Erakina

Mooli Paratha – Erakina

Published Date : June 8, 2022

In Punjabi households, this delectable radish flatbread is typically eaten for breakfast or lunch, and it is a wholesome and pleasant meal when served with pickles, curd, or white butter. Even while not everyone enjoys radish, it has numerous health benefits.

Mooli Paratha

Mooli Paratha 

Mooli Paratha is a popular Punjabi whole wheat flatbread filled with spiced shredded radish stuffing and made with unleavened dough. This paratha is known as “mooli paratha” because it is filled with savory radish stuffing. 

It is commonly served with butter, curd, and pickles. When paired with mouthwatering curries, these unusually packed parathas are wonderful. It is most commonly eaten for breakfast. But it can also be eaten for lunch or dinner. As the paratha contains green chilies, a cup of hot tea works nicely with it.

These nutritious and hearty mooli parathas are made with grated radish, radish leaves, whole wheat flour, and common spice powders. This paratha can be made in two ways. The stuffing is sandwiched between two layers of dough. Alternatively, the stuffing can be combined with flour and kneaded into a dough.

Mooli Paratha

The mooli paratha is fried on a flat griddle with a generous smear of ghee till crisp on the outside. You can’t help but wander in for a sneak peek at what’s on offer because the aroma is so tempting. This easy and quick to make mooli paratha is light, crispy and vegetarian, ideal for breakfast or lunch. They are so flavourful and full of calcium and minerals. 

During the winter in north India, mooli is a staple food in their diet, and they use it in a variety of ways, including this paratha. Punjabis have several different types of parathas, such as aloo paratha, gobi paratha, paneer paratha, methi paratha, and so on. Another popular paratha recipe from Punjab is the mooli paratha. 

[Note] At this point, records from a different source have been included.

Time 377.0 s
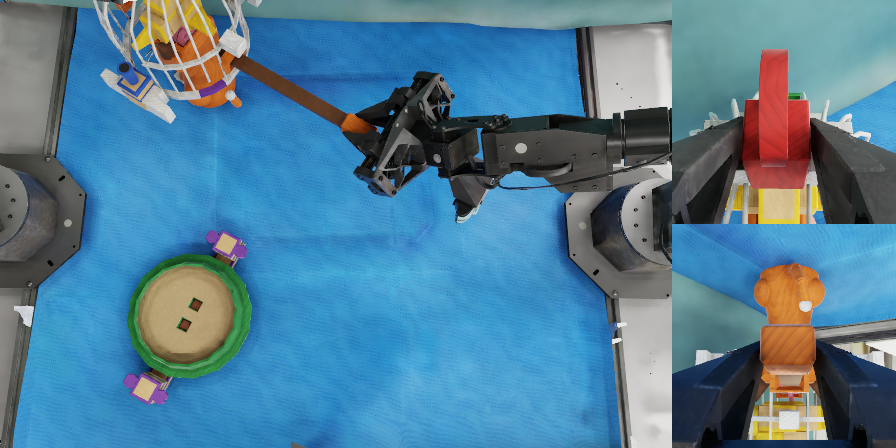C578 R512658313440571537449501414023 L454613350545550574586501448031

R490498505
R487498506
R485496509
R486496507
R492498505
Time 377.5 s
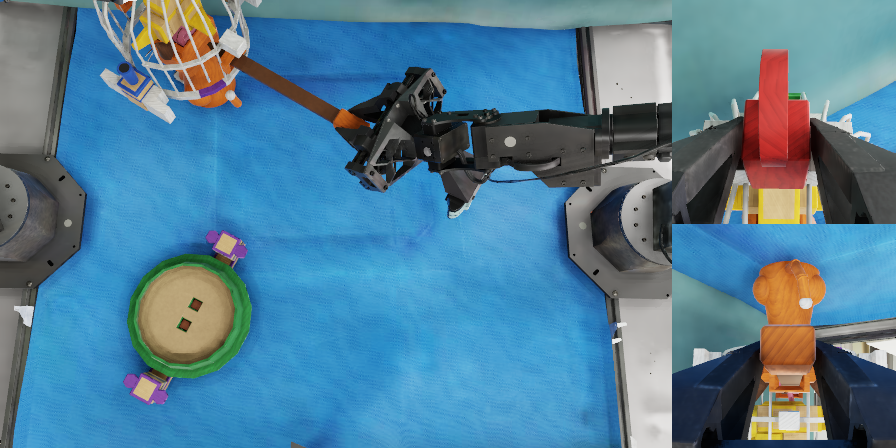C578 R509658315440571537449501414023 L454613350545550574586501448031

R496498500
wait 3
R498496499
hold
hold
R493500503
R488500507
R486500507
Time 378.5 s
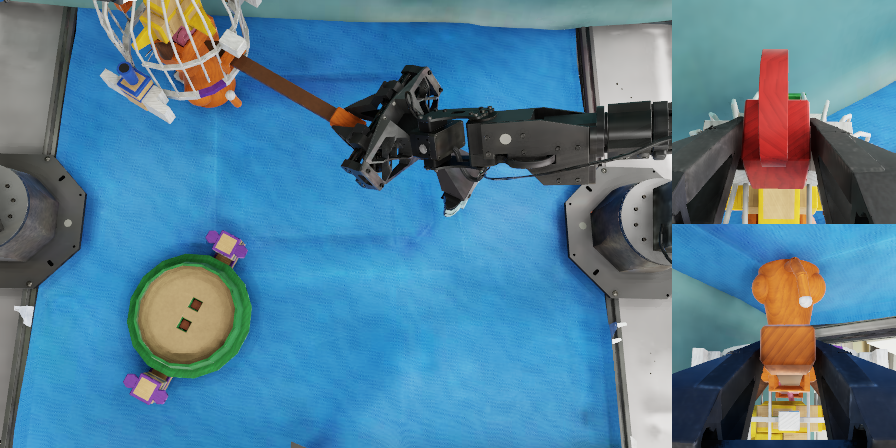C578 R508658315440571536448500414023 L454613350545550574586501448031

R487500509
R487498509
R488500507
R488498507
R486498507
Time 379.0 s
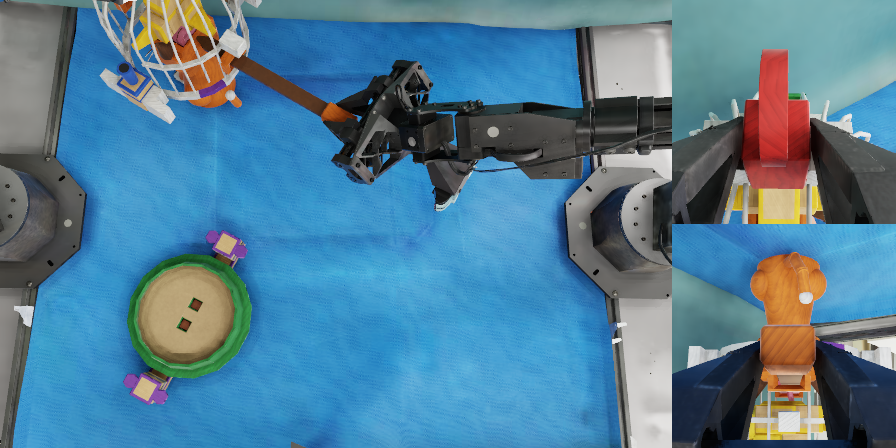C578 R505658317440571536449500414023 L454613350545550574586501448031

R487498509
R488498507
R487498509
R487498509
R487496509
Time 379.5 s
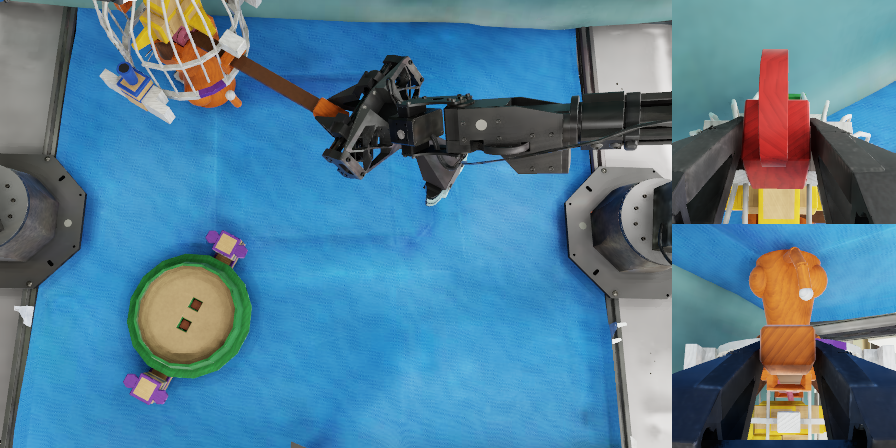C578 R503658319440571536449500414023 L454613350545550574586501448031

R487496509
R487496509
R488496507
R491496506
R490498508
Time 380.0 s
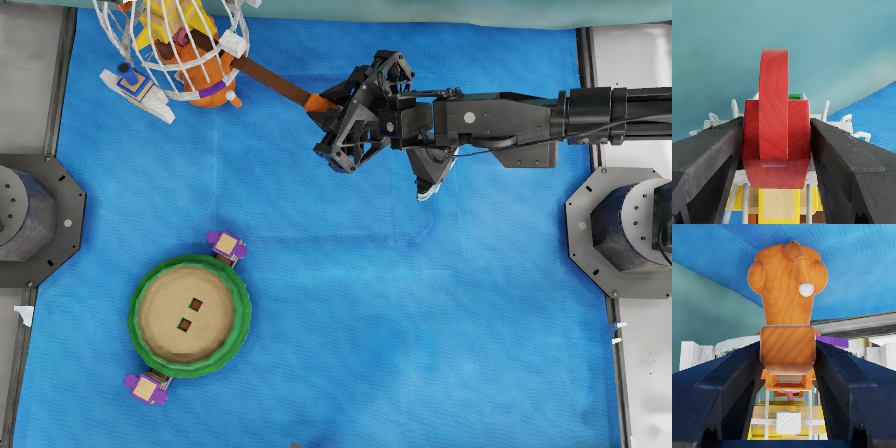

The radish is a necessary ingredient in the mooli paratha. Radish is a root vegetable whose greens are also used in curry. These greens are extremely healthy and nutritious. It can be eaten raw or added to salads. However, some people dislike eating raw due to its strong flavour and odour. 

Mooli Paratha

Various Benefits of Radishes:

  • Maintains your youthful appearance 

Radish, which is high in Vitamin C and antioxidants, can help protect your skin from free radical damage and premature ageing.

  • Make cardiovascular health better 

Radishes influence nitric oxide production. This relaxes the blood vessels, resulting in a reduction in blood pressure. 

  • Fibre-rich food

If you include radish in your regular salad diet without going overboard, it will supply your system with enough roughage and fibres to aid digestion. It also controls bile production, protects your liver and gallbladder, and helps to prevent water retention.

  • Controls blood pressure 

Radish also contains potassium, which can help lower blood pressure and keep blood flow under control, especially if you have a history of hypertension. Radish is thought to have a cooling impact on the blood, according to Ayurveda.

  • Improves immunity

The radish’s high vitamin C content can help protect you from common colds and coughs, as well as boost your overall immunity. 

  • Metabolism-friendly

This root vegetable not only benefits your digestive system, but also aids in the treatment of acidity, obesity, gastric difficulties, and nausea.

  • Rich in nutrients

Red radishes are abundant in vitamins E, A, C, B6, and K. It also contains plenty of antioxidants, fibre, zinc, potassium, phosphorus, magnesium, copper, calcium, iron, and manganese. Each of these has been shown to keep our bodies in good working order. 

  • Hydration-friendly 

You likely consume radish more in the summer because of its high water content, which keeps the body hydrated. 

  • Skin beneficial 

It helps to prevent dryness, pimples, acne, and rashes. You can also cleanse your face with radish paste. It also helps to treat dandruff, prevent hair loss, and strengthen the roots when applied to the hair.